Как бы невзначай, он спросил.

– А что это за картина? Какая-нибудь викторианская мазня, небось?

– Нет, если быть точным, то это Констебль.

Энди присвистнул.

– Невероятно! Ты уверена?

– Так утверждают семейные хроники. И на картине есть подпись автора.

– Весьма впечатляюще. А что это за подпись?

– Я не знаю названия. На картине сценка из жизни фермеров: сено на поле и несколько человек на переднем плане.

– Ты понимаешь, что эта картина может стоить состояние?

– О да, это я понимаю, – тихо сказала она. – Действительно понимаю.

Энди взвесил амулет на ладони.

– Могу я взять его у тебя на время?

– Ты знаешь, нет. Я очень суеверна, а это как талисман для меня и я с ним никогда не расстаюсь.

– Ладно, не надо. Как ты смотришь на то, если я очень аккуратно постараюсь выяснить, что это такое?

– Положительно.

– Отлично. А что касается этого Суоннинг Парка, то я продолжу поиски, а вот с Крамером действительно придется пока повременить. Если я обнаружу что-либо непосредственно с ним связанное, тогда я очень осторожно займусь им. Так что, они не должны ничего учуять. Ты не против?

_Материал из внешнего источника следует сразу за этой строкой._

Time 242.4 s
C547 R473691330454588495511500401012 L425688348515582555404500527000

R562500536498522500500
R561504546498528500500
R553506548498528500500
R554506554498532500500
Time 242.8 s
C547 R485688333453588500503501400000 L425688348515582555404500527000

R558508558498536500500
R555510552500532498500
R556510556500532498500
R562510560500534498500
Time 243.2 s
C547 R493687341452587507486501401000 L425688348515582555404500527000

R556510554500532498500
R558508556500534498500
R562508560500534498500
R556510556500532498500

– Не против. Но что бы ты там не выяснил, ты должен держать меня в курсе всего. Это моя… – она чуть было не сказала «борьба», потом передумала. – У меня к этому не просто какой-то минутный интерес…

– Я верю. Да, а что у нас на десерт?

– Ничего особенного. У меня не оставалось времени. Да… Испортила я тебя, Энди Мендоза. Разбаловала. Ты уже высказываешься как какой-нибудь мужчина-шовинист, свинтус ты этакий. В холодильнике есть чуть-чуть мороженого, если это тебя устроит. А после можешь помыть посуду.

8

Лондон и Филдинг, 1971 год.

Однажды вечером, это было начало восьмого, и августовское солнце начинало золотить стены дома, в дом на Принсиз-Мьюз явился Энди. Его первыми словами были:

– Милая, прости, но я сегодня с дурными вестями.

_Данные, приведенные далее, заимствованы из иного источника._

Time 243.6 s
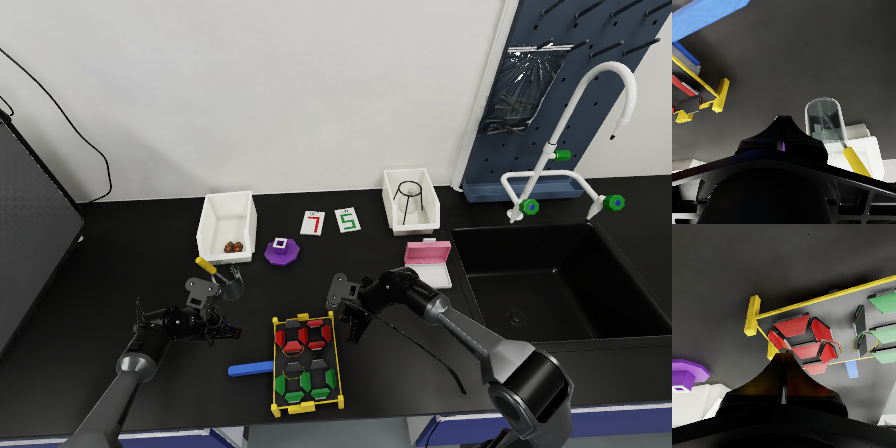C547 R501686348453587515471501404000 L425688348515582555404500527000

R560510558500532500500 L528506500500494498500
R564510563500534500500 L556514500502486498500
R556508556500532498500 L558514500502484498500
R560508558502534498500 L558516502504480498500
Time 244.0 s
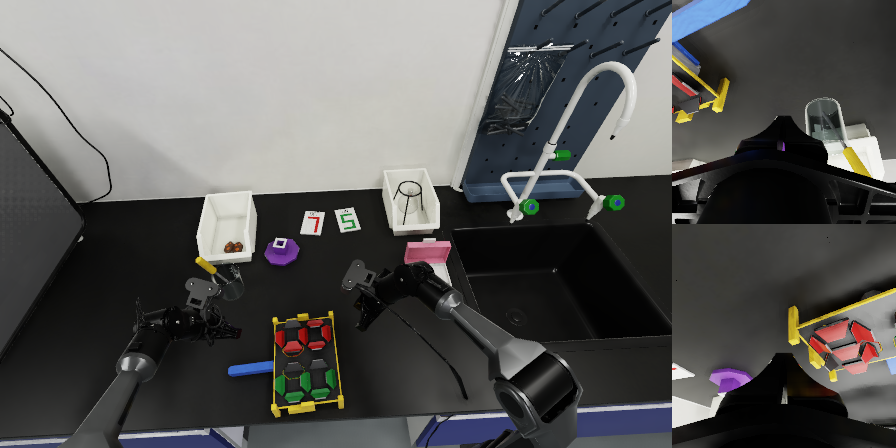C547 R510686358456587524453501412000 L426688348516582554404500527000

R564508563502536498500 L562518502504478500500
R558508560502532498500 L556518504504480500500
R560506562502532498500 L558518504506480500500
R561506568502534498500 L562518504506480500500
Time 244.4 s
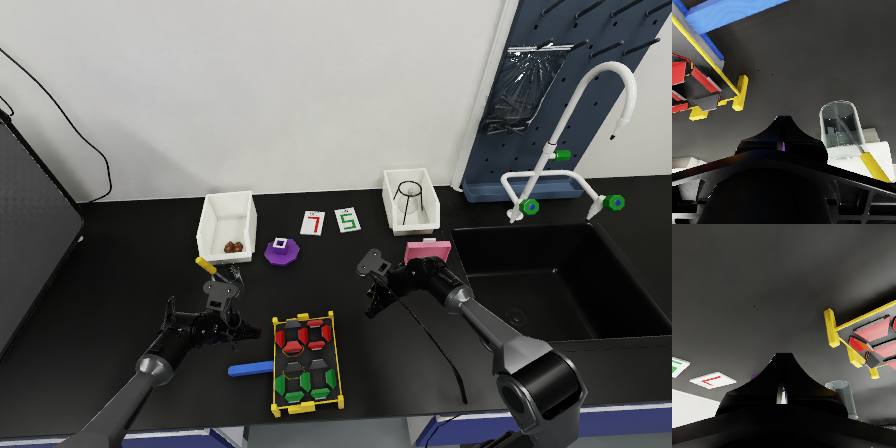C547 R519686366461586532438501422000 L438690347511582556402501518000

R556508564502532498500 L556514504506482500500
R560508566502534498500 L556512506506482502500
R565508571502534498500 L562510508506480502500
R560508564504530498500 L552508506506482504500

– Боже, что же на этот раз?

– Мой кузен Чарльз. Сегодня я получил от него письмо. Он заканчивает свое турне по Кении и возвращается домой раньше, чем планировал. Он приезжает пятнадцатого сентября. И, разумеется, рассчитывает, что к тому времени его дом освободится.

Лили подвинула один из стоявших тут же стульев и села.

– Проклятье! Кажется, здесь не обошлось без помощи твоей семейки. Но, думаю, что не обременю его никакими претензиями – у меня нет с ним договора о снятии квартиры на какой-то определенный срок.